ここで、音楽を担当したベンジャミン・ウォルフィッシュについても紹介したい。本作でジリジリと精神面ににじり寄る不穏な旋律や、迫りくる恐怖を低音の積み重ねで表現したウォルフィッシュは近年、『ライト/オフ』、『アナベル 死霊人形の誕生』、本作、ゴア・ヴァービンスキー監督の最新作『A Cure For Wellness』とホラー系作品への登板が続いている俊英の作曲家だ。

IT イット“それ"が見えたら、終わり。

ウォルフィッシュはハンス・ジマー率いる作曲家プロダクション、リモート・コントロールの一員であり、ジマーとは『ダンケルク』(補作曲)、ファレル・ウィリアムスも加えた『ドリーム』(共作)、『ブレードランナー2049』(共作)でタッグを組むなどして、めきめきと頭角を現してきている(つまり11月前半の時点でウォルフィッシュ作曲のブレードランナー、アナベル、ITの3本が同時に劇場で掛かっていたことになる)。

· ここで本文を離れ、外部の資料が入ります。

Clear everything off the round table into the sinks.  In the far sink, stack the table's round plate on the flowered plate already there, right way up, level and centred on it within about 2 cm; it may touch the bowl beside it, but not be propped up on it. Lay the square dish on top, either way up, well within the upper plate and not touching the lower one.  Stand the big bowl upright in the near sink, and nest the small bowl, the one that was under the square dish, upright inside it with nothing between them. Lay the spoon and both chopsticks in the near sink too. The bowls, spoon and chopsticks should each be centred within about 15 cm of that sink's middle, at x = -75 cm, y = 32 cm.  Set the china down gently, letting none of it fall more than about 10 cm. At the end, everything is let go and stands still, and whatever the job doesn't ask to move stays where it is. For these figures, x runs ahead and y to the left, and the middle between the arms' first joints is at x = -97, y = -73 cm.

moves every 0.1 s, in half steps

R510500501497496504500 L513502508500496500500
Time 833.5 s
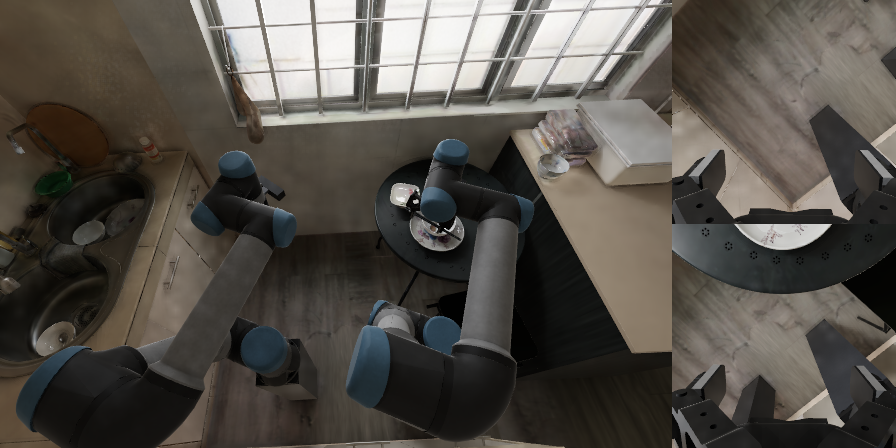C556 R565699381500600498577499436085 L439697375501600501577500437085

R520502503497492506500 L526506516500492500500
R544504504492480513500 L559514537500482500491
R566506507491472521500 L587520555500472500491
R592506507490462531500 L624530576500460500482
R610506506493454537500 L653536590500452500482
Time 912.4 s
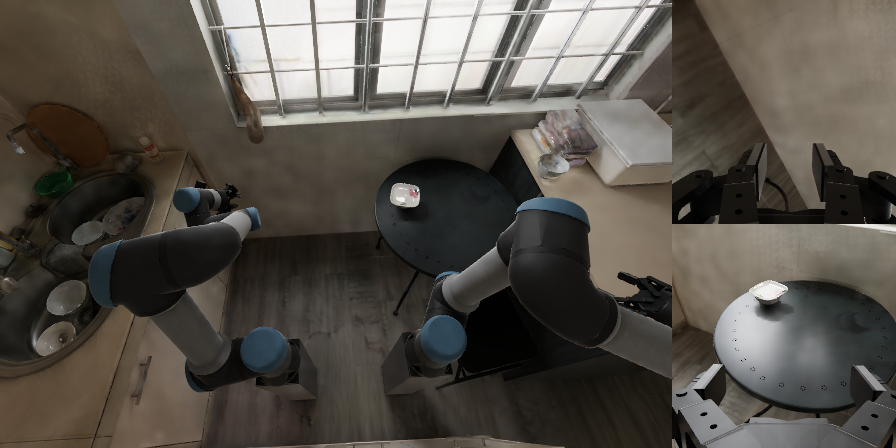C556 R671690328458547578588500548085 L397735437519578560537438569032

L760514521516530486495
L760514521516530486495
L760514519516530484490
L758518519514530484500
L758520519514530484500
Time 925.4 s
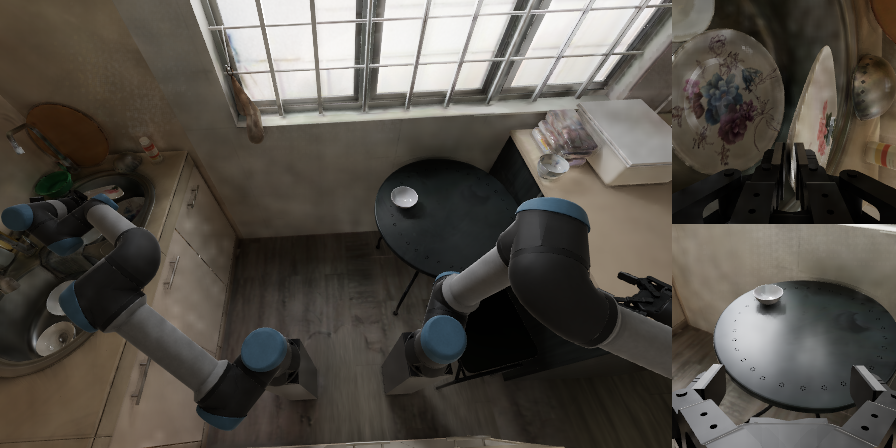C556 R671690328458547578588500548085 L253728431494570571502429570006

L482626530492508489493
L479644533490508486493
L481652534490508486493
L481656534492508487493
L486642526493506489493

そんなウォルフィッシュだが、実は邦画作品でもその音楽を楽しむことができる。往年の名作アニメを長編映画化した『GAMBA ガンバと仲間たち』がそれで、プロモーション時には来日も果たしている。ウォルフィッシュは同作品であえて日本的な音楽は避け、ジマーの門下生としては珍しいくらいに正統派のオーケストラサウンドを奏でてみせた。

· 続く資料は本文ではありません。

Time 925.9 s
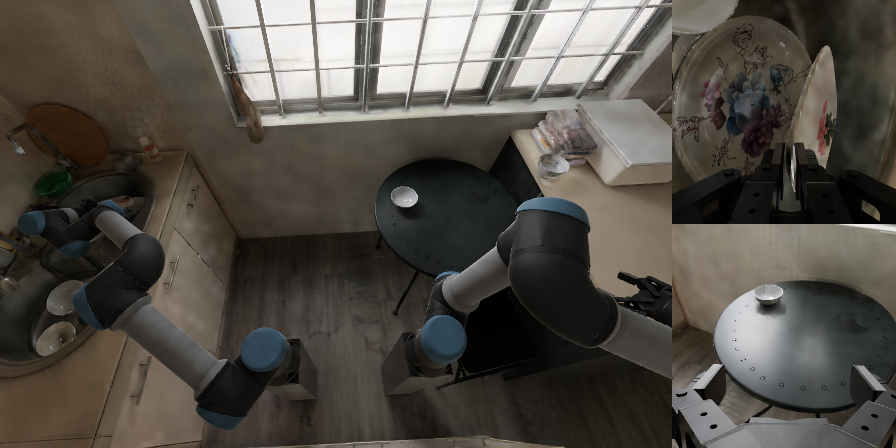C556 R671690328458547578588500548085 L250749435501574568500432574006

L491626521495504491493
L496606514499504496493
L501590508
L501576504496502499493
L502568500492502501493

その手法は以降もウォルフィッシュのスタイルとして確立されていて、『ライト/オフ』以降のホラー作品でもその傾向が強い。そのため本作でも場面に応じ、或いはキャラクターや観客の感情に沿うように真正面から作曲しているので、全編にわたって音楽という目には見えない手法で実直なまでに物語を盛り上げようとしているのが耳を通して伝わってくるはずだ。

まとめ

本作は、原作でいうところの前編に当たる少年期のみを描いた“チャプター1”として幕を下ろす。少年たちの物語としては完結を見せるが、映画としては解決されていない謎も多く残されている。ペニーワイズとはそもそも何者なのか。なぜ誕生したのか。なぜ決まった周期で現れるのか。語られるべき真相とともに、オリジナル版を見慣れた人からすれば、衝撃的なあのラストが今回はどう描かれるのかも気になるはずだ。もしかすると、本作で特殊メイキャップにクレジットされていたアレック・ギリス、トム・ウッドラフJr.の担当作品群に目を凝らしてみるとその一端が垣間見える、かもしれない。

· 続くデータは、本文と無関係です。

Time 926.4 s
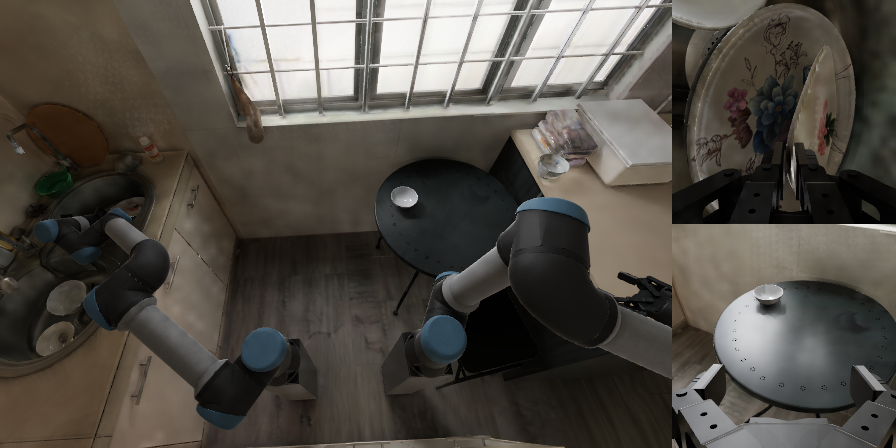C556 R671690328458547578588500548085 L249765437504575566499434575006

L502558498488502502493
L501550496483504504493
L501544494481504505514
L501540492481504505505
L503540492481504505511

大人になった彼らが、再び向き合うことになる恐怖といかに対峙するのか。続編の公開は2019年に予定されており、少し先にはなるが本作の歴史的ヒットを考えると話題になることは必至だ。来たるべきその日を楽しみに待ちながら、まずは少年少女が恐怖を克服し“それ”に立ち向かっていく姿をしっかりと目に焼きつけてほしい。